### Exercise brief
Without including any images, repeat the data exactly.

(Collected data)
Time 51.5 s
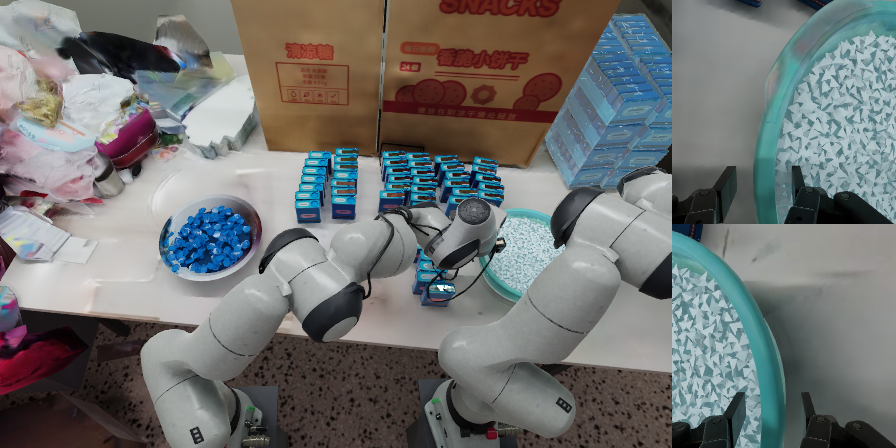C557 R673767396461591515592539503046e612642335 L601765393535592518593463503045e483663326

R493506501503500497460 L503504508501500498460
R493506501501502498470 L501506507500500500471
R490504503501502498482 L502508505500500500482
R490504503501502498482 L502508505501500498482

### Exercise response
Time 51.5 s
C557 R673767396461591515592539503046e612642335 L601765393535592518593463503045e483663326

R493506501503500497460 L503504508501500498460
R493506501501502498470 L501506507500500500471
R490504503501502498482 L502508505500500500482
R490504503501502498482 L502508505501500498482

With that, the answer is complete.